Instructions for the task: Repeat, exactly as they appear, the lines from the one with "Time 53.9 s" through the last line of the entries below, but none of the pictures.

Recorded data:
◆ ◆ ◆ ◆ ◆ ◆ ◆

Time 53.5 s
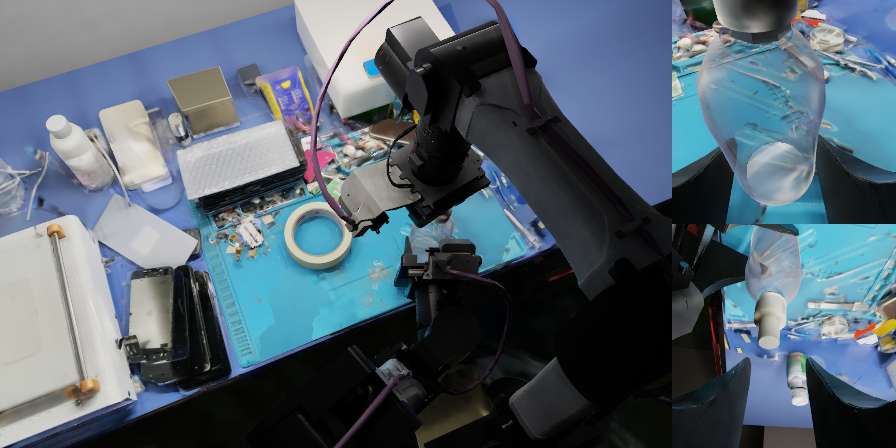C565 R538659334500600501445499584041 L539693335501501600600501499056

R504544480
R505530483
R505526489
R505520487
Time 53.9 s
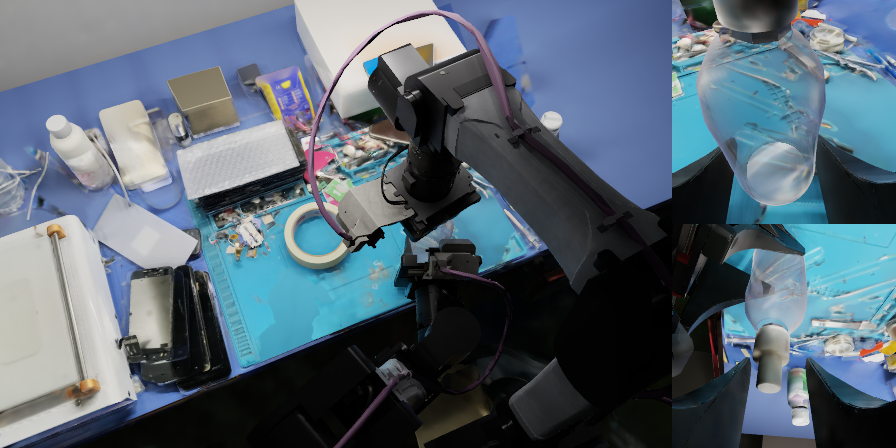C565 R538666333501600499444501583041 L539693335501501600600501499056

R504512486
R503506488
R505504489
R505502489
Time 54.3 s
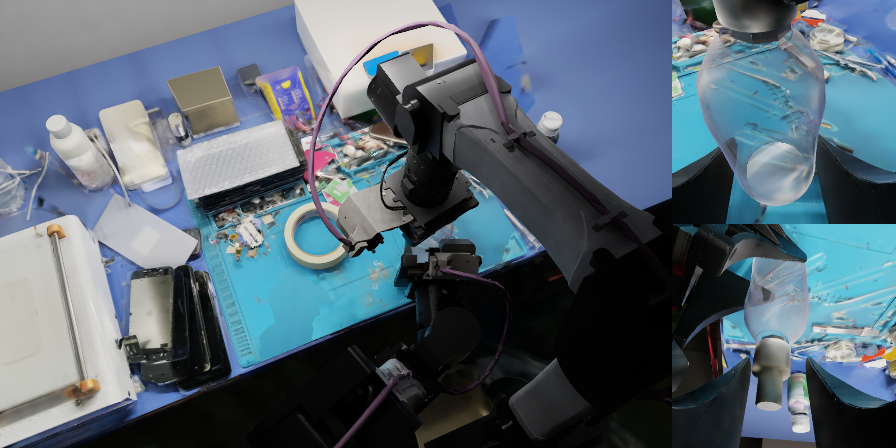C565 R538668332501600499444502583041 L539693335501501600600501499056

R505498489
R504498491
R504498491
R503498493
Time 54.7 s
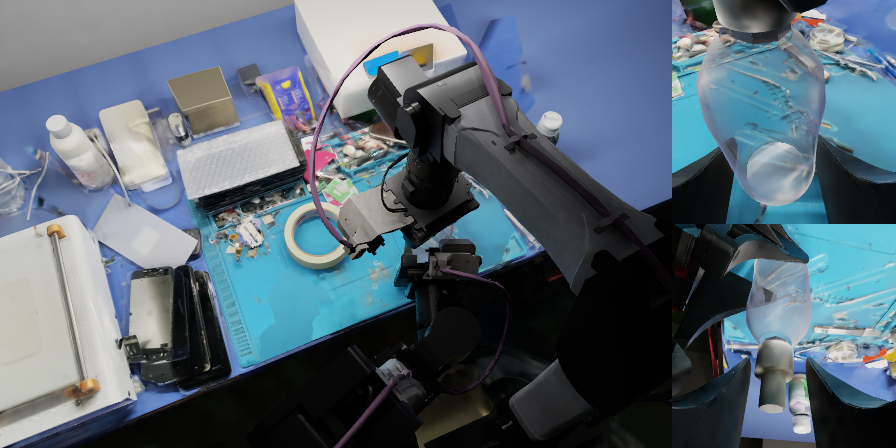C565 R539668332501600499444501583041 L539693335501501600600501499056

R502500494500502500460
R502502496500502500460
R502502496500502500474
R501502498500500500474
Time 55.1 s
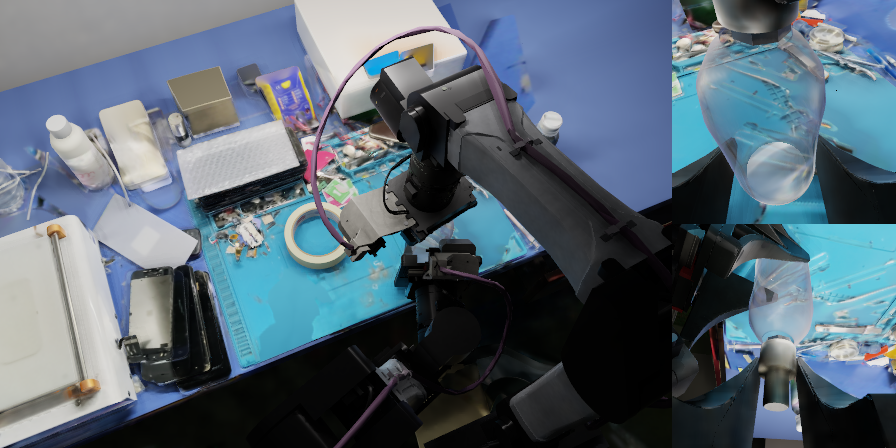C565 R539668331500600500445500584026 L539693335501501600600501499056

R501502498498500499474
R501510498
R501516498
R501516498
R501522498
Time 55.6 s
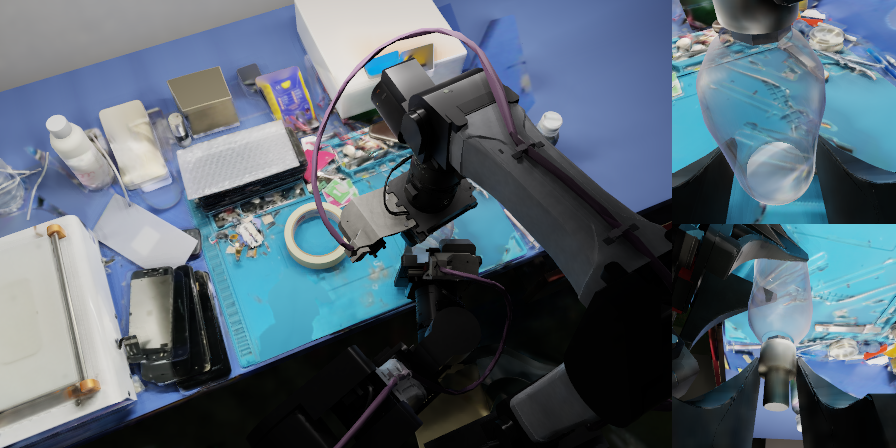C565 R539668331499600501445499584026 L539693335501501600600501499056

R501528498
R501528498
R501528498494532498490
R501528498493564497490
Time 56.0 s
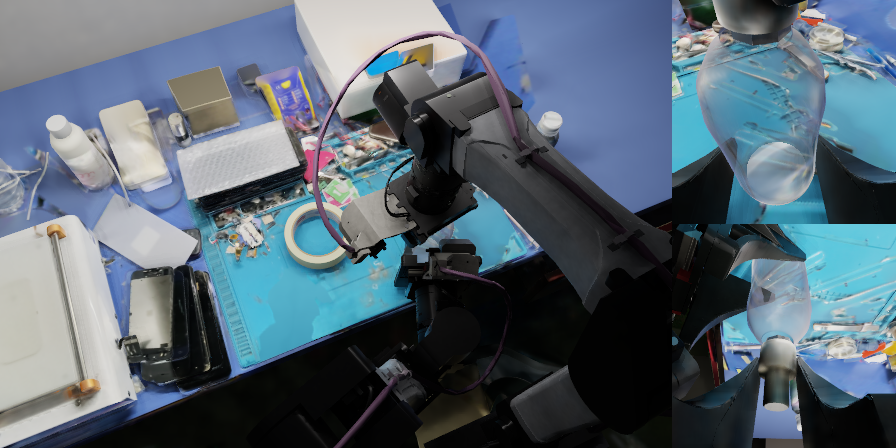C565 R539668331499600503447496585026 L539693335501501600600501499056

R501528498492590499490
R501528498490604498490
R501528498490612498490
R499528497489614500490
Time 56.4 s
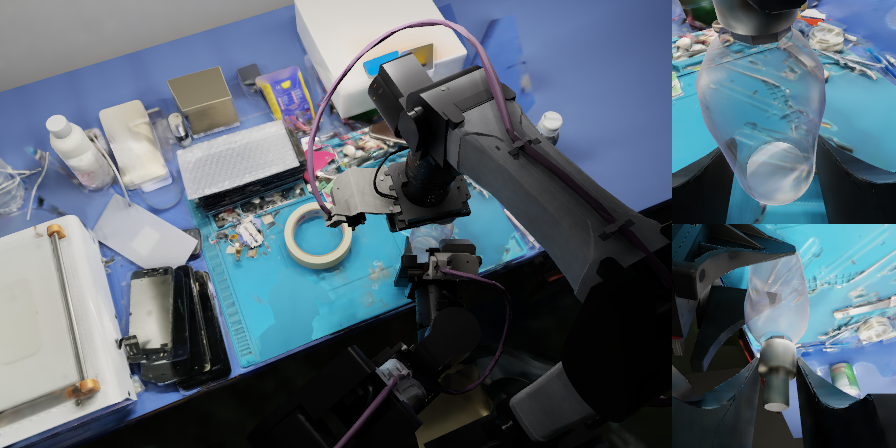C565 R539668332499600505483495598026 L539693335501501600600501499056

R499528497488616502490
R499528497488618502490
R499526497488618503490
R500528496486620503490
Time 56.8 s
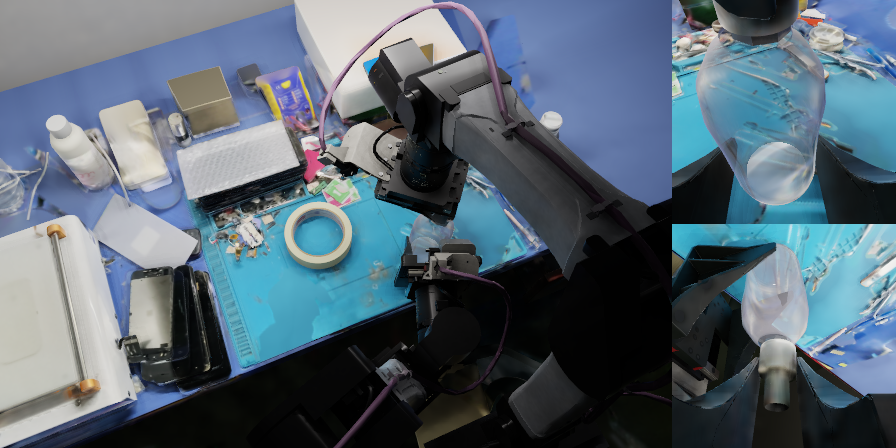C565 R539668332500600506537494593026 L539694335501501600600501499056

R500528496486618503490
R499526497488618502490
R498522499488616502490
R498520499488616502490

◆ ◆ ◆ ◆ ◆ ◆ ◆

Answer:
Time 53.9 s
C565 R538666333501600499444501583041 L539693335501501600600501499056

R504512486
R503506488
R505504489
R505502489
Time 54.3 s
C565 R538668332501600499444502583041 L539693335501501600600501499056

R505498489
R504498491
R504498491
R503498493
Time 54.7 s
C565 R539668332501600499444501583041 L539693335501501600600501499056

R502500494500502500460
R502502496500502500460
R502502496500502500474
R501502498500500500474
Time 55.1 s
C565 R539668331500600500445500584026 L539693335501501600600501499056

R501502498498500499474
R501510498
R501516498
R501516498
R501522498
Time 55.6 s
C565 R539668331499600501445499584026 L539693335501501600600501499056

R501528498
R501528498
R501528498494532498490
R501528498493564497490
Time 56.0 s
C565 R539668331499600503447496585026 L539693335501501600600501499056

R501528498492590499490
R501528498490604498490
R501528498490612498490
R499528497489614500490
Time 56.4 s
C565 R539668332499600505483495598026 L539693335501501600600501499056

R499528497488616502490
R499528497488618502490
R499526497488618503490
R500528496486620503490
Time 56.8 s
C565 R539668332500600506537494593026 L539694335501501600600501499056

R500528496486618503490
R499526497488618502490
R498522499488616502490
R498520499488616502490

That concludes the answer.